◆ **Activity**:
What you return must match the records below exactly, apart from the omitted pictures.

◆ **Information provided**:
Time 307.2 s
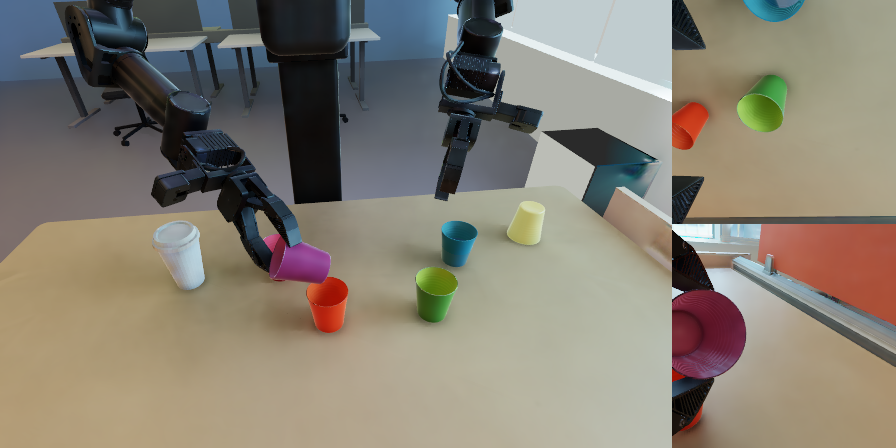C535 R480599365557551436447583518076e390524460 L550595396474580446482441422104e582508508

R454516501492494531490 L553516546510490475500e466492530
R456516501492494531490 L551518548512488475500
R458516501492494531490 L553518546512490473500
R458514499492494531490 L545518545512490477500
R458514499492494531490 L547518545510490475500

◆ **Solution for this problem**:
Time 307.2 s
C535 R480599365557551436447583518076e390524460 L550595396474580446482441422104e582508508

R454516501492494531490 L553516546510490475500e466492530
R456516501492494531490 L551518548512488475500
R458516501492494531490 L553518546512490473500
R458514499492494531490 L545518545512490477500
R458514499492494531490 L547518545510490475500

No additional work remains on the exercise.